Dataset with persistent identifier
Zheng, L-Y; Guo, X-S; He, B; Sun, L-J; Peng, Y; Dong, S-S; Liu, T-F; Jiang, S; Ramachandran, S; Liu, C-M; Jing, H-C (2011): Genome data from sweet and grain sorghum (Sorghum bicolor). GigaScience. http://dx.doi.org/10.5524/100012."

Springer, BioMed Centrals parent publisher, is also providing examples of correctly cited data, with this recent example correctly citing a Dryad dataset in its references.

Those interested in GigaScience journal and its integrated GigaDB database should contact us on editorial@gigasciencejournal.com. Currently the database is being populated with datasets from BGI collaborations and projects, but upon launch of the journal we will be hosting and issuing DOIs to datasets associated with GigaScience articles, giving an extra form of credit, and increasing the discoverability and impact of an authors work. Please contact us via the above email or submit your big-data associated research articles through our submission page.

Gong Xi Fa Chai! Happy New Year of the Dragon!

References

1. Zheng LY, Guo XS, He B, Sun LJ, Peng Y, Dong SS, Liu TF, Jiang S, Ramachandran S, Liu CM, Jing HC. Genome-wide patterns of genetic variation in sweet and grain sorghum (Sorghum bicolor).  Genome Biol. 2011 Nov 21;12(11):R114.

2. Zheng, L-Y; Guo, X-S; He, B; Sun, L-J; Peng, Y; Dong, S-S; Liu, T-F; Jiang, S; Ramachandran, S; Liu, C-M; Jing, H-C (2011): Genome data from sweet and grain sorghum (Sorghum bicolor). GigaScience. http://dx.doi.org/10.5524/100012.

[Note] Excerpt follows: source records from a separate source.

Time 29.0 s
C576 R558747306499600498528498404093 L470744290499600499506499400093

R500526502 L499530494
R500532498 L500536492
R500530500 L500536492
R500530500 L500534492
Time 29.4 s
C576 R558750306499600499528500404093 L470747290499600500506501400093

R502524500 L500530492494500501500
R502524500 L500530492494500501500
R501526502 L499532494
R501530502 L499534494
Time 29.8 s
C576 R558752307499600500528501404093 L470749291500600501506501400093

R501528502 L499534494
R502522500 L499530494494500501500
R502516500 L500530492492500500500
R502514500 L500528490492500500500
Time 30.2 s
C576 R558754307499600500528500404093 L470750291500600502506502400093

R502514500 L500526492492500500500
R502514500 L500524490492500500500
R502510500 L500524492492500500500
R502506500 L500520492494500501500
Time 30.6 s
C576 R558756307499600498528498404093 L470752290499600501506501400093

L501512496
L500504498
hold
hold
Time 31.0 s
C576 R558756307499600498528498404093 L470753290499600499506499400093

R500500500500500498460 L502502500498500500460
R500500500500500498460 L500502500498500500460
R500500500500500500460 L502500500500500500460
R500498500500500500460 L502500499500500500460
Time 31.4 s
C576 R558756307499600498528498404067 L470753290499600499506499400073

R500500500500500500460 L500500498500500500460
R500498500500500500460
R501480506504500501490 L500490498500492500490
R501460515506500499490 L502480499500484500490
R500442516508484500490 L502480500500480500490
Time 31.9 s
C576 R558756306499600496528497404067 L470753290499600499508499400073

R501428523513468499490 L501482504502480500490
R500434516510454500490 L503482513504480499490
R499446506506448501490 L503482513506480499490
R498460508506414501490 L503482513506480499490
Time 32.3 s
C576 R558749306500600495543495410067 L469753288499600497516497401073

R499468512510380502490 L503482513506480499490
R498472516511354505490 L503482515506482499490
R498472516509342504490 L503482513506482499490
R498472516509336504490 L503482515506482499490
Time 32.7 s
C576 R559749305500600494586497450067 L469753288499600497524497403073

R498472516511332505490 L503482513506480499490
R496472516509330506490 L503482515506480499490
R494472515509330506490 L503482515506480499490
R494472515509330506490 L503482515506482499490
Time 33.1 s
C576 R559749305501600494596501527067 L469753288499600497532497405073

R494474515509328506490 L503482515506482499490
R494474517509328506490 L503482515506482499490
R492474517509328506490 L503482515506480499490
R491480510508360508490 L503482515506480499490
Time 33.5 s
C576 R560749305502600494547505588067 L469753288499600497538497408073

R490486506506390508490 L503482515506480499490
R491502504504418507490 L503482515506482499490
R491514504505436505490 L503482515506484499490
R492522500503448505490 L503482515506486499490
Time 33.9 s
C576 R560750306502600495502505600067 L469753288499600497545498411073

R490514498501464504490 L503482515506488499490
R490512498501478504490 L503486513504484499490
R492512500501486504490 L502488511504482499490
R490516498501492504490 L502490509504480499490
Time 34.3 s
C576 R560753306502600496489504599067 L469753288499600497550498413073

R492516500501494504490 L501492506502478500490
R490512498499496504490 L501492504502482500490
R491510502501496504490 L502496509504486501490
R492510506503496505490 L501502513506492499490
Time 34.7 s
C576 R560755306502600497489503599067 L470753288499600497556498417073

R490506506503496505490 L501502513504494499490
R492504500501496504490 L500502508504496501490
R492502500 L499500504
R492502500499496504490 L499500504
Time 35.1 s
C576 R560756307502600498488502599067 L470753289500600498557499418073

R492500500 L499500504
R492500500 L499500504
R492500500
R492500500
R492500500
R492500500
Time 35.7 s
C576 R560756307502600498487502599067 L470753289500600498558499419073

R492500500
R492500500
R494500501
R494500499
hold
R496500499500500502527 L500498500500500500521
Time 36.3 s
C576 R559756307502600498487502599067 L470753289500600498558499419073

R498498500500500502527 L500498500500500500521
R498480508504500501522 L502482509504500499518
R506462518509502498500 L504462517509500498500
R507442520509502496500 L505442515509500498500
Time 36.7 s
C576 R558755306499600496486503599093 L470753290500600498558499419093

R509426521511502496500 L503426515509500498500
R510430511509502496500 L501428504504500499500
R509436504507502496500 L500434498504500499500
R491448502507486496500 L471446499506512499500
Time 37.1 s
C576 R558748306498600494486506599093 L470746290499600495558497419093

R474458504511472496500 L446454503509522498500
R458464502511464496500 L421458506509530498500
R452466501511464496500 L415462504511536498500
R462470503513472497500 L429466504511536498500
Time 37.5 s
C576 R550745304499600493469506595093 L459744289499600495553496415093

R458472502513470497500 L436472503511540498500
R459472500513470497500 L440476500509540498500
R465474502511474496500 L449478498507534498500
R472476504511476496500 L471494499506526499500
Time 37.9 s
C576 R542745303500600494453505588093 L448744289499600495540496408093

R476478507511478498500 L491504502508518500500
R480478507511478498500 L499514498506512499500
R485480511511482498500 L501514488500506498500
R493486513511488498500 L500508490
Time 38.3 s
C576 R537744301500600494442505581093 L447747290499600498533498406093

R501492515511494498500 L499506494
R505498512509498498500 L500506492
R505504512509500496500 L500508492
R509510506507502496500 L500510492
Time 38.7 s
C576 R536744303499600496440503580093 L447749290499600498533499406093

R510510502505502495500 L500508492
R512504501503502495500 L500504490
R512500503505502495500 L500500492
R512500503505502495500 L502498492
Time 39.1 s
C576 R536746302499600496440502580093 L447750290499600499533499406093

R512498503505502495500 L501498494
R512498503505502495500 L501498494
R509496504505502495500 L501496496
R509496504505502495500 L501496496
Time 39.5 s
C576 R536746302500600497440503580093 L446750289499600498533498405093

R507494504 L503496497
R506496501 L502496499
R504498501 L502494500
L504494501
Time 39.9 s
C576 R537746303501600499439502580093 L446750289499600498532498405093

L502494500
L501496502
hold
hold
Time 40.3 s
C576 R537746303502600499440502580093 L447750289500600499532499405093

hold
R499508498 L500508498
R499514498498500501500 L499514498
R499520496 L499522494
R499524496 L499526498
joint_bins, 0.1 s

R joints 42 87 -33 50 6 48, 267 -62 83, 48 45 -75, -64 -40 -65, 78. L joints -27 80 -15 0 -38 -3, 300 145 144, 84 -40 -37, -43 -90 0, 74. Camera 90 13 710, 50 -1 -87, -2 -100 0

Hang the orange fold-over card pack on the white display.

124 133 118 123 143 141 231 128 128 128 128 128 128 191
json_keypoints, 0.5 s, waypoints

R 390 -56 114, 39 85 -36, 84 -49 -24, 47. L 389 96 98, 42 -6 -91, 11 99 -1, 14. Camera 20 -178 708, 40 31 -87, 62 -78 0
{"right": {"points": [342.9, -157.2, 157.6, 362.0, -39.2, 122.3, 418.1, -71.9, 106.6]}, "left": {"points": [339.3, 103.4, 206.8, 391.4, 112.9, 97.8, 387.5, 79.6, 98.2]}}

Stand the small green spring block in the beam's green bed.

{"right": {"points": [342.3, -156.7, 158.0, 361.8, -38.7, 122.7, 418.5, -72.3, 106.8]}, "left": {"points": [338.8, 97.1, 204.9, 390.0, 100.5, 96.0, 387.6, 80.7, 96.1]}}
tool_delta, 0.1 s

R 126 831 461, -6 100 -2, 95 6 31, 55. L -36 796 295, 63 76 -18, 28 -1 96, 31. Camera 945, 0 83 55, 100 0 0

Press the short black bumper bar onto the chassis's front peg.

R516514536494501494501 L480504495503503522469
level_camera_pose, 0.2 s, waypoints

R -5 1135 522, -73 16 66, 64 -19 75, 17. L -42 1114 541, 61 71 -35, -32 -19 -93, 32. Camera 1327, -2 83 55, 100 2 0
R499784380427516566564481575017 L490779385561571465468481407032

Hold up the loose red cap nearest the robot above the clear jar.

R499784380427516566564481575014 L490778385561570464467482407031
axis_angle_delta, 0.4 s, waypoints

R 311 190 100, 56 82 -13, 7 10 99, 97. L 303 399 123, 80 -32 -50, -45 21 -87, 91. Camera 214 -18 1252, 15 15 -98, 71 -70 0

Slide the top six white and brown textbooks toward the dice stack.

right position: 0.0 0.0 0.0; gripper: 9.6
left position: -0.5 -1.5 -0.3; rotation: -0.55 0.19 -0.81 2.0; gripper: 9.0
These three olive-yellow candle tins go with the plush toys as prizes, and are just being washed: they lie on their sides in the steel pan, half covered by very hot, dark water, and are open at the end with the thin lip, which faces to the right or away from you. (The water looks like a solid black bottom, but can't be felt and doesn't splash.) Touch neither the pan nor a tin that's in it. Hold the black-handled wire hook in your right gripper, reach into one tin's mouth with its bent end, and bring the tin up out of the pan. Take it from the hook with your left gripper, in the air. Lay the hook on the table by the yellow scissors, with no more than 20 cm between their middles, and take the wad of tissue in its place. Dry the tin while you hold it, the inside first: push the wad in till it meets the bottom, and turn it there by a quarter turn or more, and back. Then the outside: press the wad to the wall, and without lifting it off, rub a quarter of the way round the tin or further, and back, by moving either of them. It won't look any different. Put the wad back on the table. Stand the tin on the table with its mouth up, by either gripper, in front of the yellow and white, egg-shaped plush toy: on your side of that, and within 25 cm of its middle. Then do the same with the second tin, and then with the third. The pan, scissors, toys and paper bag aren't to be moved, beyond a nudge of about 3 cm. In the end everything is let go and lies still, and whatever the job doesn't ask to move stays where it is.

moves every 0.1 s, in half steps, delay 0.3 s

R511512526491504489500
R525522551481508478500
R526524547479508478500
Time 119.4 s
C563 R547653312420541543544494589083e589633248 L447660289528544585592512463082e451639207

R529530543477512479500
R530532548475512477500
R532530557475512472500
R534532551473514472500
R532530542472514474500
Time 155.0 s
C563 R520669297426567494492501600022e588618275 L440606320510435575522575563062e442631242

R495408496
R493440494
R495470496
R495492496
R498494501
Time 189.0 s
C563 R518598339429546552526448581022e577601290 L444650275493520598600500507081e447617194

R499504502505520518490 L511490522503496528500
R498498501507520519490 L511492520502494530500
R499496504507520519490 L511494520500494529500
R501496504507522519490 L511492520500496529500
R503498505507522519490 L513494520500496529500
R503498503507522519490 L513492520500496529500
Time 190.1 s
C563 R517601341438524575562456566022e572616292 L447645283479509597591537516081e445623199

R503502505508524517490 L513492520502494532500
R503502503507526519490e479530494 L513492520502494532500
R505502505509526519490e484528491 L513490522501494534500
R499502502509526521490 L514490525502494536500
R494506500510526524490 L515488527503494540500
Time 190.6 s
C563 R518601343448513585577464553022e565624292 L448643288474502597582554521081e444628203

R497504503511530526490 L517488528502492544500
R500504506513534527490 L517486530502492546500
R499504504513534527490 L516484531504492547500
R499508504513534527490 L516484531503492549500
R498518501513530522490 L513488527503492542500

3. Hodkinson BP, Uehling JK, Smith ME (2012) Lepidostroma vilgalysii, a new basidiolichen from the New World. Mycological Progress, online in advance of print. doi:10.1007/s11557-011-0800-z

4. Hodkinson BP, Uehling JK, Smith ME (2012) Data from: Lepidostroma vilgalysii, a new basidiolichen from the New World. Dryad Digital Repository. doi:10.5061/dryad.j1g5dh23

*UPDATE* 24/1/12: Hindawi have confirmed they will include data hosting (see comments).